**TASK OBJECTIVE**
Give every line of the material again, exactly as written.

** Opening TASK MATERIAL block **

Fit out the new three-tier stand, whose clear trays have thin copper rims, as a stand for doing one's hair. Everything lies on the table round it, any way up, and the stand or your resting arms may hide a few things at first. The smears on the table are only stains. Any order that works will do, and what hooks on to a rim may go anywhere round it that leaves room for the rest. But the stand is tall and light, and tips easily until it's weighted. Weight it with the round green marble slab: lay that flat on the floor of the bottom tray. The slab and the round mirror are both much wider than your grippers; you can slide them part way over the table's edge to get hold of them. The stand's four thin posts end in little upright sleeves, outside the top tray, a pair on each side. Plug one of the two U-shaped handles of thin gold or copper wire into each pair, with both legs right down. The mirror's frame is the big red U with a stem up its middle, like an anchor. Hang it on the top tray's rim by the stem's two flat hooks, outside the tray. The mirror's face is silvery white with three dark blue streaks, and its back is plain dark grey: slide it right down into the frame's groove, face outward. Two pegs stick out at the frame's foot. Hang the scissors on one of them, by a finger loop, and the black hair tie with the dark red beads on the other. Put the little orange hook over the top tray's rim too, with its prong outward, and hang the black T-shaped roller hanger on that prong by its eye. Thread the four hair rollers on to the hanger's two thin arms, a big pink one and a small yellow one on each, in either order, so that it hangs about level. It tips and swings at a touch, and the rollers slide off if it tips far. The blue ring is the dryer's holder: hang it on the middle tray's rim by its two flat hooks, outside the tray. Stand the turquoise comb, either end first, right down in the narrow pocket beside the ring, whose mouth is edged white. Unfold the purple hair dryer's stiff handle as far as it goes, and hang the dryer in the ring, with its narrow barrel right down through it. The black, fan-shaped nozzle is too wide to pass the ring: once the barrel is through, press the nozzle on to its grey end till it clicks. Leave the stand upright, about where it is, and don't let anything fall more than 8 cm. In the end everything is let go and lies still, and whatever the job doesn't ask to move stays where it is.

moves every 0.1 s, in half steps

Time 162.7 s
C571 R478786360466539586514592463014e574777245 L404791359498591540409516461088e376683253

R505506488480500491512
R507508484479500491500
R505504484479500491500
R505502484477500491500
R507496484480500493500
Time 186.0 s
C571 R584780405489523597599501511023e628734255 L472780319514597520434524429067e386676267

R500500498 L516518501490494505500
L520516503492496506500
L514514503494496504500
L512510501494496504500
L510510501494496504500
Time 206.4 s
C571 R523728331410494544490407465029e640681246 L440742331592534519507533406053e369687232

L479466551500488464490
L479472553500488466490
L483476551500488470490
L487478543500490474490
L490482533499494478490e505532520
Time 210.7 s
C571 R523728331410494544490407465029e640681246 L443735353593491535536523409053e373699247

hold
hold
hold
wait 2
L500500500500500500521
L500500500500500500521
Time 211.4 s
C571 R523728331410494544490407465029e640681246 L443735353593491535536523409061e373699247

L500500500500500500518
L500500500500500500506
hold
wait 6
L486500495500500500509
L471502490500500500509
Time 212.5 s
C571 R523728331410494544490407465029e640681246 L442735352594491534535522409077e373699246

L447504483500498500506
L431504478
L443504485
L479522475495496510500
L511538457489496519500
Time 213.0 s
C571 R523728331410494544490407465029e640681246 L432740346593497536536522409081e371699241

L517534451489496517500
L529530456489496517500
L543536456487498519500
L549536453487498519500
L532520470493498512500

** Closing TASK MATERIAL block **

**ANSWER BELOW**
Fit out the new three-tier stand, whose clear trays have thin copper rims, as a stand for doing one's hair. Everything lies on the table round it, any way up, and the stand or your resting arms may hide a few things at first. The smears on the table are only stains. Any order that works will do, and what hooks on to a rim may go anywhere round it that leaves room for the rest. But the stand is tall and light, and tips easily until it's weighted. Weight it with the round green marble slab: lay that flat on the floor of the bottom tray. The slab and the round mirror are both much wider than your grippers; you can slide them part way over the table's edge to get hold of them. The stand's four thin posts end in little upright sleeves, outside the top tray, a pair on each side. Plug one of the two U-shaped handles of thin gold or copper wire into each pair, with both legs right down. The mirror's frame is the big red U with a stem up its middle, like an anchor. Hang it on the top tray's rim by the stem's two flat hooks, outside the tray. The mirror's face is silvery white with three dark blue streaks, and its back is plain dark grey: slide it right down into the frame's groove, face outward. Two pegs stick out at the frame's foot. Hang the scissors on one of them, by a finger loop, and the black hair tie with the dark red beads on the other. Put the little orange hook over the top tray's rim too, with its prong outward, and hang the black T-shaped roller hanger on that prong by its eye. Thread the four hair rollers on to the hanger's two thin arms, a big pink one and a small yellow one on each, in either order, so that it hangs about level. It tips and swings at a touch, and the rollers slide off if it tips far. The blue ring is the dryer's holder: hang it on the middle tray's rim by its two flat hooks, outside the tray. Stand the turquoise comb, either end first, right down in the narrow pocket beside the ring, whose mouth is edged white. Unfold the purple hair dryer's stiff handle as far as it goes, and hang the dryer in the ring, with its narrow barrel right down through it. The black, fan-shaped nozzle is too wide to pass the ring: once the barrel is through, press the nozzle on to its grey end till it clicks. Leave the stand upright, about where it is, and don't let anything fall more than 8 cm. In the end everything is let go and lies still, and whatever the job doesn't ask to move stays where it is.

moves every 0.1 s, in half steps

Time 162.7 s
C571 R478786360466539586514592463014e574777245 L404791359498591540409516461088e376683253

R505506488480500491512
R507508484479500491500
R505504484479500491500
R505502484477500491500
R507496484480500493500
Time 186.0 s
C571 R584780405489523597599501511023e628734255 L472780319514597520434524429067e386676267

R500500498 L516518501490494505500
L520516503492496506500
L514514503494496504500
L512510501494496504500
L510510501494496504500
Time 206.4 s
C571 R523728331410494544490407465029e640681246 L440742331592534519507533406053e369687232

L479466551500488464490
L479472553500488466490
L483476551500488470490
L487478543500490474490
L490482533499494478490e505532520
Time 210.7 s
C571 R523728331410494544490407465029e640681246 L443735353593491535536523409053e373699247

hold
hold
hold
wait 2
L500500500500500500521
L500500500500500500521
Time 211.4 s
C571 R523728331410494544490407465029e640681246 L443735353593491535536523409061e373699247

L500500500500500500518
L500500500500500500506
hold
wait 6
L486500495500500500509
L471502490500500500509
Time 212.5 s
C571 R523728331410494544490407465029e640681246 L442735352594491534535522409077e373699246

L447504483500498500506
L431504478
L443504485
L479522475495496510500
L511538457489496519500
Time 213.0 s
C571 R523728331410494544490407465029e640681246 L432740346593497536536522409081e371699241

L517534451489496517500
L529530456489496517500
L543536456487498519500
L549536453487498519500
L532520470493498512500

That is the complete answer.